In contrast to an SMPS, the outer cylinder in an FMPS classifier is divided into several electrically isolated segments, which are monitored using individual electrometers [58]. Particles in well-defined charge states will collide against the outer cylinder at different electrometers, based on their electrical mobility, i.e., particles of lower electrical mobility will collide against electrometers closer to the outlet than ones with higher mobility. Hence, the current received by each electrometer can be used to reconstruct the number size distribution of the sampled particles. An FMPS does not need to scan through various voltages; hence, it has a time resolution of about 1 s for each size distribution in the size range of 5 nm to 560 nm.

Similar to an FMPS, particles in an ELPI are first charged in a unipolar charger. However, unlike the SMPS and the FMPS, the ELPI [59] classifies sampled particles using a cascade low-pressure impactor, which is connected to individual electrometers. Particles impacting on a collection plate are deposited on the plate; thus, the charges on the plates generate currents related to their particle concentration. Both size and time resolutions of the ELPI are close to the FMPS, with a size resolution based on 14 channels and a time resolution of about 1 s. Moreover, it can measure high-temperature aerosols and is most commonly used in energy engineering for particles having a size range of 6 to 10 μm.

Both Lee et al. [60] and Christof et al. [61] found that particle size distributions (PSDs) acquired using an FMPS show a clear negative deviation from those acquired with an SMPS, although there is a strong linear relationship between these techniques. Lee et al. [58] further demonstrated that PSDs measured using various SMPSs are consistent and proposed a correction expression for PSDs detected using an FMPS. High repeatability and consistency of SMPS led to its wide application in aerosol science and various industrial processes. It has been designated a standard meteorology technique for nano-aerosol measurements in many countries. A more detailed analysis of nano-particle measurement techniques can be found in Prashant et al. [61,62].

4. Conclusions

This article reviews measurement techniques for both carrier phase and dispersed particles from the nanoscale to the microscale in size, with a focus on the developments of various techniques over the last 20 years. It also draws relationships and makes comparisons among these techniques. We provide a systematic description and classification of these optical and electrical methods and describe the parameters they measure, such as particle velocity, size, composition and concentration. A more detailed review is made of some of the most important measurement techniques, including PIV, PDPA and light scattering intensity for micro-particles, as well as the SMPS, FMPS and ELPI for nano-particles. The principles, development histories and applications of these techniques are covered. In general, their spatial and time resolutions appear to be the main factors affecting the scope of these techniques.
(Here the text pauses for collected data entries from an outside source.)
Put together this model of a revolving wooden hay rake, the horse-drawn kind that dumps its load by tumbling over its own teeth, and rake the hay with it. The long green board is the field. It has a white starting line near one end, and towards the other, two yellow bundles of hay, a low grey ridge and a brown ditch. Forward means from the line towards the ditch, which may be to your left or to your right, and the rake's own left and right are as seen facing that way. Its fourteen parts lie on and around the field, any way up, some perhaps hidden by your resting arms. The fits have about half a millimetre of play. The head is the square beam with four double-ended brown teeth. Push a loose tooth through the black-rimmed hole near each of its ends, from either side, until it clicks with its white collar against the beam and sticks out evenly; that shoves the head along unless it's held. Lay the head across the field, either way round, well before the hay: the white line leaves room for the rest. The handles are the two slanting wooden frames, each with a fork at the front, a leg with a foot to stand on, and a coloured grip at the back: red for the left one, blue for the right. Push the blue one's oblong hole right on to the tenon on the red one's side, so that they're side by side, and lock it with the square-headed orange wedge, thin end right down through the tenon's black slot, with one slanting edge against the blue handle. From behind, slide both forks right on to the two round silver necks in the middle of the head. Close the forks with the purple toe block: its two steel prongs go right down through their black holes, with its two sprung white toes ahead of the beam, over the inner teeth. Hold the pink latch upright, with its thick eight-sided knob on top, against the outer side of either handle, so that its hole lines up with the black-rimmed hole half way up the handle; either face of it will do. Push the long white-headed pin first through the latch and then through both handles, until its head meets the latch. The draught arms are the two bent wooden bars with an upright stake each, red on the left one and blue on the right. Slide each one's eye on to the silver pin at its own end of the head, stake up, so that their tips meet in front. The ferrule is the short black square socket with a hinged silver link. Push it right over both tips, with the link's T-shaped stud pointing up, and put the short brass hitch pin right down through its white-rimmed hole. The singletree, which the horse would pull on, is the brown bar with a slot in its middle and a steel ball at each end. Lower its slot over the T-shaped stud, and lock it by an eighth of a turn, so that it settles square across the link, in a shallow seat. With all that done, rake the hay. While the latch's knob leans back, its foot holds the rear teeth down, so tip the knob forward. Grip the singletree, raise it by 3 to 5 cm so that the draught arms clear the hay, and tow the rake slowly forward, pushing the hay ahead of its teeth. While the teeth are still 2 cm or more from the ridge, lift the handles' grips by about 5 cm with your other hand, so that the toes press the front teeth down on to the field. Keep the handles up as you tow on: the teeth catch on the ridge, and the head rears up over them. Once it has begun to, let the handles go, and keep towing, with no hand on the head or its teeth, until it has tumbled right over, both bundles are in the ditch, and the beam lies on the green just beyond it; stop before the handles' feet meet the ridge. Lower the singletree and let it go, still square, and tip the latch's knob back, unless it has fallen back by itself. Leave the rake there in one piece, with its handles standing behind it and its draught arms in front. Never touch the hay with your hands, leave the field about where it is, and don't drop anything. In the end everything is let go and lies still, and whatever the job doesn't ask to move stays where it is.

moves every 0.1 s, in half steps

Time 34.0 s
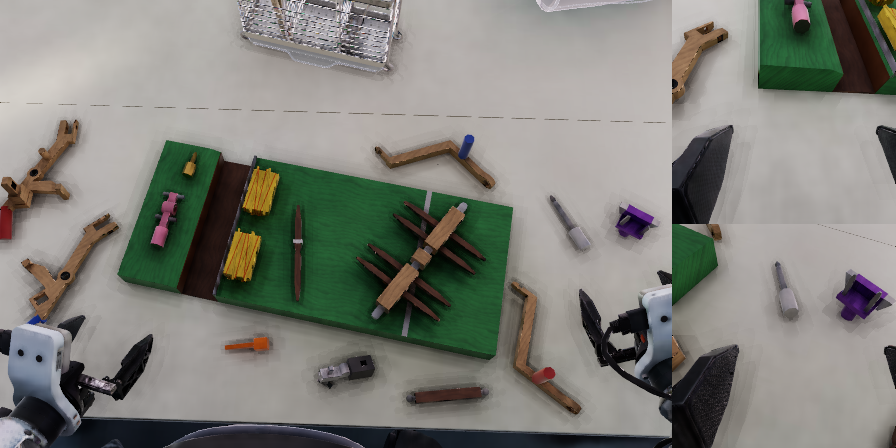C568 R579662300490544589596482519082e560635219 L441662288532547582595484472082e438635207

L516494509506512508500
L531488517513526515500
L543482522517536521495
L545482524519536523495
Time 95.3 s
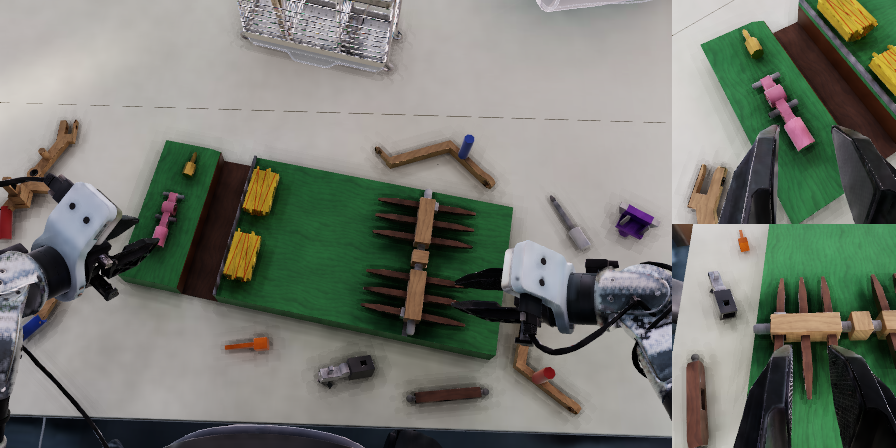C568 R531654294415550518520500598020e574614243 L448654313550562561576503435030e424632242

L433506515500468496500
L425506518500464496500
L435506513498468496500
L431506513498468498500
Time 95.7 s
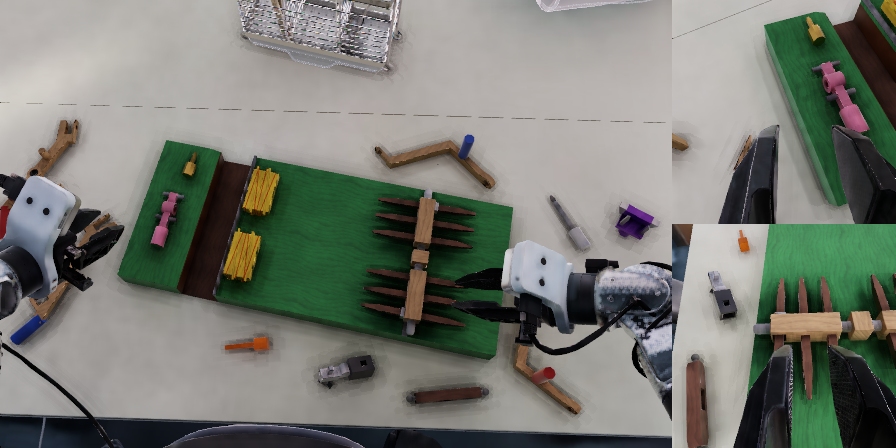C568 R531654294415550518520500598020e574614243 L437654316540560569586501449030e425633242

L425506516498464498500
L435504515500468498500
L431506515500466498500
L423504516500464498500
Despite the various effective techniques referred to in this paper, there are still several challenges to be addressed. Now that non-intrusive diagnostic techniques for the carrier phase use particles as small as the tracer particles, the influence of these tracers on the fluids needs to be considered. In particular, this needs to be addressed when micro-channel flow has sub-microparticles as tracers and when high-speed flow requires very high tracer concentrations to satisfy the camera sensitivity. Theoretical models for many of these techniques still need to be developed. For micro- or larger particles, the extension of existing particle characterization methods to non-spherical particles and non-homogeneous particles is very important for both engineering and scientific applications. For submicron- and nano-sized particles, there is a strong demand for the development of online techniques and in situ (freezing) sampling methods, which can reproduce the exact particle spatial distribution, without being affected by particle-particle interactions and particle deposition.